History

United States
- Name: Caledonia
- Namesake: Caledonia County, Vermont
- Ordered: as type (C1-M-AV1) hull, MC hull 2112
- Builder: Kaiser Shipbuilding Co., Richmond, California
- Yard number: 69
- Laid down: date unknown
- Launched: 1 January 1945
- Sponsored by: Mrs. V. Brown
- Acquired: 13 March 1945
- Commissioned: 13 March 1945
- Decommissioned: 25 March 1946
- Stricken: 12 April 1946
- Identification: Hull symbol: AK-167; Code letters: NEGP; ;
- Fate: Sold 7 March 1947, to Rederi A / S Hauk (Bucha Goding & Co.), Oslo, Norway

Norway
- Name: Norse Captain
- Owner: Rederi A / S Hauk (Bucha Goding & Co.)
- Acquired: 7 March 1947
- Fate: Sold 1962

Philippines
- Name: Mabini (1962–1964); President Quezon (1964–1965);
- Namesake: Apolinario Mabini; Manuel L. Quezon;
- Owner: Philippine President Lines Inc.
- Acquired: 1962
- Fate: Sold to Seven Brothers Shipping Corp., Manila in 1965

Philippines
- Name: Seven Kings
- Namesake: Apolinario Mabini; Manuel L. Quezon;
- Owner: Philippine President Lines Inc.
- Acquired: 1965
- Identification: IMO number: 5216240
- Fate: Sold for scrapping to Li Chong Co., Ltd. in September 1980

General characteristics
- Class & type: Alamosa-class cargo ship
- Type: C1-M-AV1
- Tonnage: 5,032 long tons deadweight (DWT)
- Displacement: 2,382 long tons (2,420 t) (standard); 7,450 long tons (7,570 t) (full load);
- Length: 388 ft 8 in (118.47 m)
- Beam: 50 ft (15 m)
- Draft: 21 ft 1 in (6.43 m)
- Installed power: 1 × Nordberg, TSM 6 diesel engine ; 1,750 shp (1,300 kW);
- Propulsion: 1 × propeller
- Speed: 11.5 kn (21.3 km/h; 13.2 mph)
- Capacity: 3,945 t (3,883 long tons) DWT; 9,830 cu ft (278 m^{3}) (refrigerated); 227,730 cu ft (6,449 m^{3}) (non-refrigerated);
- Complement: 15 Officers; 70 Enlisted;
- Armament: 1 × 3 in (76 mm)/50 caliber dual purpose gun (DP); 6 × 20 mm (0.8 in) Oerlikon anti-aircraft (AA) cannons;

= USS Caledonia (AK-167) =

Cargo ship of the United States Navy

USS Caledonia (AK-167) was an commissioned by the U.S. Navy for service in World War II. She was responsible for delivering troops, goods and equipment to locations in the war zone.

==Construction==
The second ship to be named Caledonia by the US Navy, was launched 1 January 1945 by Kaiser Cargo, Inc., Richmond, California, under a Maritime Commission contract, MC hull 2112; sponsored by Mrs. V. Brown; acquired by the Navy 13 March 1945; commissioned the same day and reported to the U.S. Pacific Fleet.

==Service history==
===World War II Pacific Theatre operations===
Assigned to a role in the Navy's gigantic logistic task of supplying military forces in the Pacific while still carrying out naval, air, and amphibious warfare, Caledonia sailed from San Francisco, California, 1 May 1945, laden with cargo for the base at Manus, where she began discharging 23 May. The cargo ship completed offloading at Samar, Philippine Islands, on 22 June, then steamed to Darwin, Australia, and Milne Bay, New Guinea, to reload supplies essentially needed in the Philippines. After offloading at Samar and Subic Bay in August and September, Caledonia made another voyage to Noumea, New Caledonia, for cargo, returning to Samar, from which she cleared 30 December for Baltimore, Maryland.

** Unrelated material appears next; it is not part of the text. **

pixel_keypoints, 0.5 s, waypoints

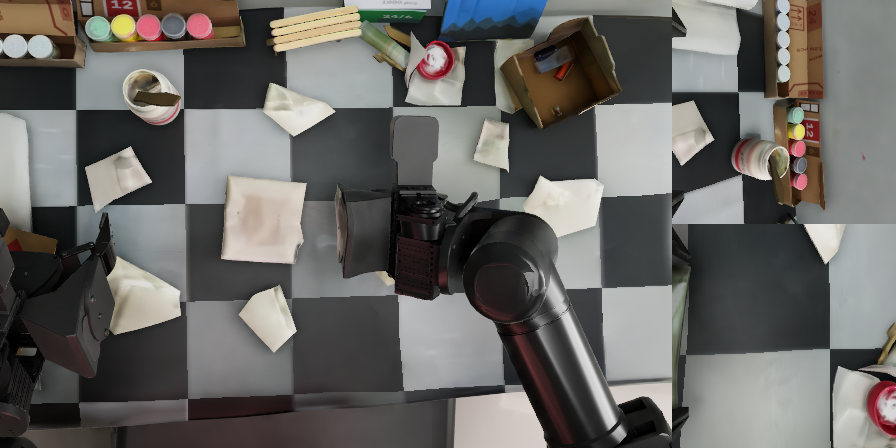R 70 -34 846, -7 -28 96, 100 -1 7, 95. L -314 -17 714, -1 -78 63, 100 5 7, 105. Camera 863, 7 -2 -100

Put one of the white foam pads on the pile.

===Post-war decommissioning===
Caledonia was decommissioned there 25 March 1946, and was returned to the Maritime Commission four days later.

==Merchant service==
In 1947 Caledonia was sold to Bucha Godager & Co., Oslo, Norway. She was renamed Norse Captain.

In 1962 she was sold to the Philippine President Lines Inc., Manila, the Philippines. She was renamed Mabini in 1962 and then President Quezon in 1964.

In 1965 she was again sold, this time to the Seven Brothers Shipping Corp., Manila. She was again renamed, for the last time, Seven Kings. In 1980 she arrived in September at Kaohsiung, Taiwan for demolition by Li Chong Co. Ltd.